Ryczałam i wyłam.Razem z Jihyo.
-Jestem z Korei południowej!?Moja mama !? Mój tata!?Gdzie oni są!?A co jeżeli ich nigdy nie zobaczę!? Moi kochani rodzice....-nie zdarzyła dokończyć bo ja musiałam dodać swoje pięć groszy.
-Moi nie żyją.-było mi smutno ,ale gdy wypowiedziałam te słowa było mi już nie smutno a okropnie.Dusiłam się łzami.
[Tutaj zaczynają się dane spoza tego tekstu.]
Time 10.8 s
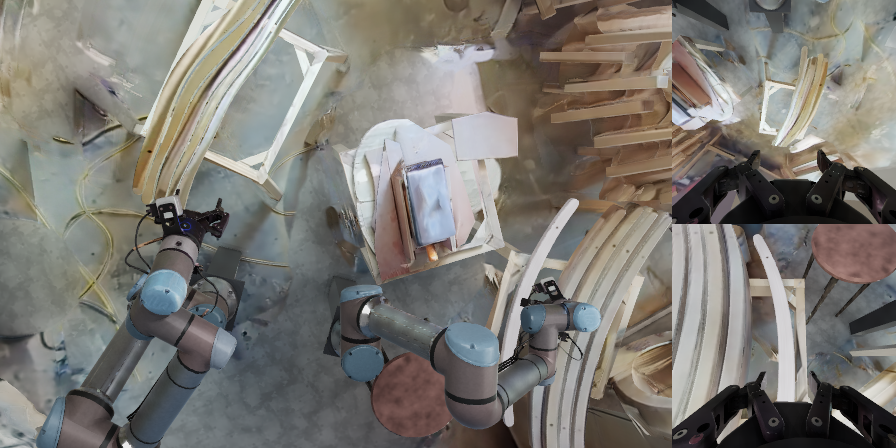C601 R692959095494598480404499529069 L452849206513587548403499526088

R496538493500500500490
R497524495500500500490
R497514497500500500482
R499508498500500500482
Trzymałam dłoń na sercu ,bo myślałam, że mi zaraz ono wyskoczy.
-Co?- rozległ się nagle głos blondyna .
-No tak nie żyją.Umarli jak miałam rok.- znów zapadła cisza a ja zauważyłam, że chłopacy też mieli łzy w oczach .
Przyglądałam się niebieskim oczą Harrego i czarnym oczą Jihyo i tak myślał i myślałam.
Gdy się uspokoiłam zaczęliśmy normalnie rozmawiać. Dowiedziałam się,że nasza czarno włosa Jihyo ma 15 lat a brunet Harry 17.
Rozmawialiśmy tak do około pierwszej w nocy .
-Ej czy tylko ja poczułem się tak tamtej nocy źle a kiedy się obudziłem byłem już tutaj?-zapytał brunet.
-Jak też - odpowiedzieliśmy cała trójka w tym samym czasie. Zrobiliśmy duże oczy .To Napewno nie był przypadek . Rozwiązanie tej zagadki , mieliśmy poznać już niedługo.